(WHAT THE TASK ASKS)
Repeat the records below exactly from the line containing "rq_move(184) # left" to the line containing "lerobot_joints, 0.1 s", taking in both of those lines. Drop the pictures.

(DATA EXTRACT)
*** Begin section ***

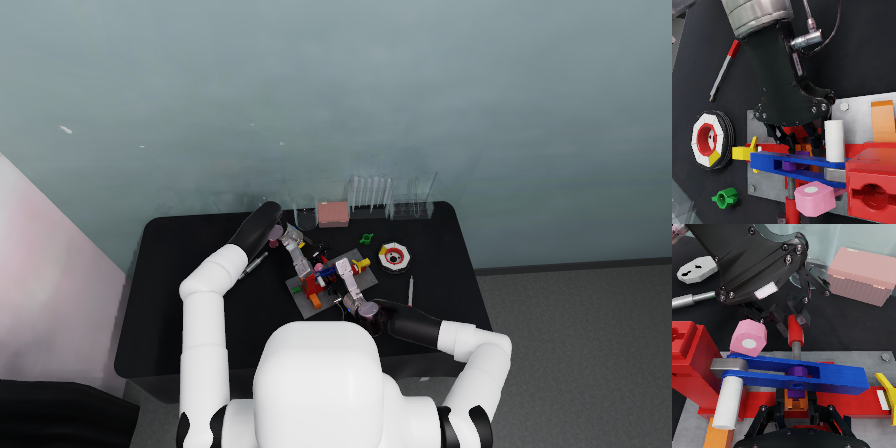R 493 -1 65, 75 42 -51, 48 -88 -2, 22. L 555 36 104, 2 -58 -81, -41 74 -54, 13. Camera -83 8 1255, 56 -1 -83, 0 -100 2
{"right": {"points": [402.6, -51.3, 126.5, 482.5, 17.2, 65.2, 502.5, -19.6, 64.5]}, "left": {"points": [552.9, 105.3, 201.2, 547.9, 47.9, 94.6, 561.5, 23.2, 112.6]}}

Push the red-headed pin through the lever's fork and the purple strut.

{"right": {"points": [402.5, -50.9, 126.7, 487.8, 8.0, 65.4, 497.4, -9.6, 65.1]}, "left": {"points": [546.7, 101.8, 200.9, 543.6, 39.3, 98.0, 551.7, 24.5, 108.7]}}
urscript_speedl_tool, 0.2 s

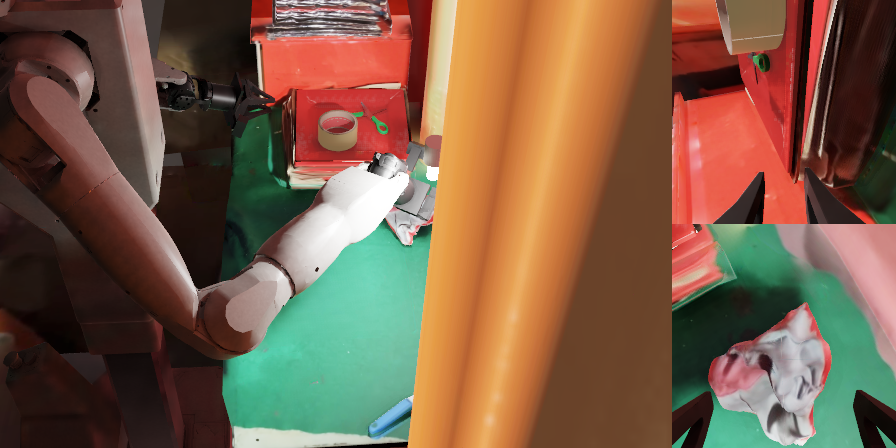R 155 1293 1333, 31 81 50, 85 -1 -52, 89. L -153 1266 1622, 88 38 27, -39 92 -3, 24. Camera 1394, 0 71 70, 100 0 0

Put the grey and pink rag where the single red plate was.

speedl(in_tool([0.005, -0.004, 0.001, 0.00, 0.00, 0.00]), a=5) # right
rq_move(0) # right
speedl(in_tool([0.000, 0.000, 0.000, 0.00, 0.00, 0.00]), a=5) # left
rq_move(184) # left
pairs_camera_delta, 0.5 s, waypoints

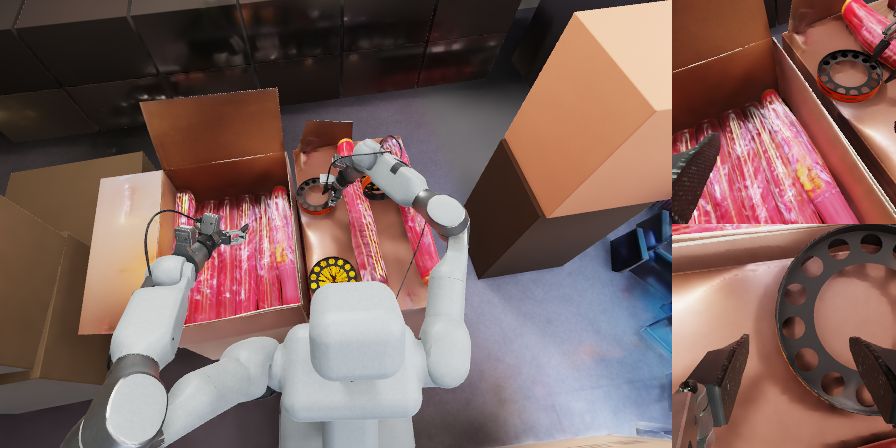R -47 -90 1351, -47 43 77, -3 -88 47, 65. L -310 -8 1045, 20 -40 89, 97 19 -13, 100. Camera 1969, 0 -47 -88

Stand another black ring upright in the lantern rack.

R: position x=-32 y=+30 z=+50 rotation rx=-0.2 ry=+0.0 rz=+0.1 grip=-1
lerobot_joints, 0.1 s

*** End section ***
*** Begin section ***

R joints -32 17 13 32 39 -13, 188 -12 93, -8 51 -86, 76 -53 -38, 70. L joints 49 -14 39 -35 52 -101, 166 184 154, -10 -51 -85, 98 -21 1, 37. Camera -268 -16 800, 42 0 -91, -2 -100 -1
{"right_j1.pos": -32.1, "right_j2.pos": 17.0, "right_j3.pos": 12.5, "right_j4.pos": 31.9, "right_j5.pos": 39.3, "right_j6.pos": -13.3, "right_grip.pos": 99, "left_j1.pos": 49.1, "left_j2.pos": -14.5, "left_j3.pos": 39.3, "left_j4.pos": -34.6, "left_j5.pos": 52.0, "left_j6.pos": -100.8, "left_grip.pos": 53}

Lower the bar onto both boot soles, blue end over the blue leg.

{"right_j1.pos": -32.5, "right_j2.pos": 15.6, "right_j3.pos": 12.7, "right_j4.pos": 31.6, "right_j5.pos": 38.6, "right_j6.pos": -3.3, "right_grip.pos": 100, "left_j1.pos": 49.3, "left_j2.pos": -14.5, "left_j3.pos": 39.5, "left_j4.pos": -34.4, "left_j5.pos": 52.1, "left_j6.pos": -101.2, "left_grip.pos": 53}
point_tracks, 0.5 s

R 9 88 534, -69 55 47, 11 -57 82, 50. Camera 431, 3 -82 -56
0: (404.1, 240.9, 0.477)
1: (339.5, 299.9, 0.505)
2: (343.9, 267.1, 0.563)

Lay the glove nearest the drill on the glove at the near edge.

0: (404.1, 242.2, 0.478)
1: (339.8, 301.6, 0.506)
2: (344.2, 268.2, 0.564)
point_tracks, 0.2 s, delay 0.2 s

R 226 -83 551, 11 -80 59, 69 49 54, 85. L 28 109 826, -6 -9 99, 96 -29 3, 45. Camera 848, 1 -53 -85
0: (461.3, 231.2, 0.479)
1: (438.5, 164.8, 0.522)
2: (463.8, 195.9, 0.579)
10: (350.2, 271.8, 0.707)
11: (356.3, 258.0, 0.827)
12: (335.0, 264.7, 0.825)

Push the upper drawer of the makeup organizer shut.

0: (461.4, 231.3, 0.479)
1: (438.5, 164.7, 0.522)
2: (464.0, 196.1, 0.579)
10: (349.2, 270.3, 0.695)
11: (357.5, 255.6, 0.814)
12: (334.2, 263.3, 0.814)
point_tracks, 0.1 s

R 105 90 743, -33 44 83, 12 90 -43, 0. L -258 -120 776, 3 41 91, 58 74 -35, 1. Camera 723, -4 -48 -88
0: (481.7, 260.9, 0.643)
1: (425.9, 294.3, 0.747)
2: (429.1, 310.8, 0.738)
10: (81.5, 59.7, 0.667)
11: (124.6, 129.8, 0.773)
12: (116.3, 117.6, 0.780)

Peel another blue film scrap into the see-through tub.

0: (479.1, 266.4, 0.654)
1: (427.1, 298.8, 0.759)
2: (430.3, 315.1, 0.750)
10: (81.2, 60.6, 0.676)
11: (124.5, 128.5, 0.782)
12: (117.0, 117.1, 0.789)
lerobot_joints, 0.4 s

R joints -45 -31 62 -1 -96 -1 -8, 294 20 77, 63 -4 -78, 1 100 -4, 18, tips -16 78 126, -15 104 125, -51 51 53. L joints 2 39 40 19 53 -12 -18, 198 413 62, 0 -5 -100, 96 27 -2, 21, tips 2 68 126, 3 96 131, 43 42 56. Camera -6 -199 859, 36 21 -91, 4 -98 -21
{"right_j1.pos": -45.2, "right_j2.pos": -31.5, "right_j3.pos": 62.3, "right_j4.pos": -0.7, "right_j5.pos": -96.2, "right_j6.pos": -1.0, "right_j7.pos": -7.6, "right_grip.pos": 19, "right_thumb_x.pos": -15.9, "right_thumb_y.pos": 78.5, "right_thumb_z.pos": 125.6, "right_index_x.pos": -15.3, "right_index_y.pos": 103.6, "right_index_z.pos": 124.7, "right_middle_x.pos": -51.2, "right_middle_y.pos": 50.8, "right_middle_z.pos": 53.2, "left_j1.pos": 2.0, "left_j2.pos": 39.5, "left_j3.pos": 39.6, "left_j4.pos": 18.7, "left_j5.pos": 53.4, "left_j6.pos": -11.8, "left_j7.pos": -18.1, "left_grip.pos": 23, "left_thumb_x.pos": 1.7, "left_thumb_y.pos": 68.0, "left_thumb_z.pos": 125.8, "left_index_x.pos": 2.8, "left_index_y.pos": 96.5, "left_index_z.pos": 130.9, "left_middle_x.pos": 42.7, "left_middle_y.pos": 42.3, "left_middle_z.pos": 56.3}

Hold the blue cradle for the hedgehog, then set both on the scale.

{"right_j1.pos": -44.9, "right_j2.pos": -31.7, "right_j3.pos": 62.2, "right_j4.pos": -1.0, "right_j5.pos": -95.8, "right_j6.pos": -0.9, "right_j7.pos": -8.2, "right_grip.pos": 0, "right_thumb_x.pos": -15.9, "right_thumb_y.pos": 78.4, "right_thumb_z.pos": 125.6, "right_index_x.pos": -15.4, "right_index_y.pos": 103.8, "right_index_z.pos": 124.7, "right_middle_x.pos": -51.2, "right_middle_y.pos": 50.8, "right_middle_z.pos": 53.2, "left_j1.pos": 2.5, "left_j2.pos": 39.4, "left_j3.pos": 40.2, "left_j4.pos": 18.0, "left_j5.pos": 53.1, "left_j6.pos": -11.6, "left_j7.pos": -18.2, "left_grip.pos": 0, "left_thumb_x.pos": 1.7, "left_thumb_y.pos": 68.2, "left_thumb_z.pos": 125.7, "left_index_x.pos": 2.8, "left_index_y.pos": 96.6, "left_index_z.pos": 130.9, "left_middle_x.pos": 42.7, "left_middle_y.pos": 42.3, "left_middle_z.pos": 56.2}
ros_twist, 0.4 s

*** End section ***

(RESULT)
rq_move(184) # left
pairs_camera_delta, 0.5 s, waypoints

R -47 -90 1351, -47 43 77, -3 -88 47, 65. L -310 -8 1045, 20 -40 89, 97 19 -13, 100. Camera 1969, 0 -47 -88

Stand another black ring upright in the lantern rack.

R: position x=-32 y=+30 z=+50 rotation rx=-0.2 ry=+0.0 rz=+0.1 grip=-1
lerobot_joints, 0.1 s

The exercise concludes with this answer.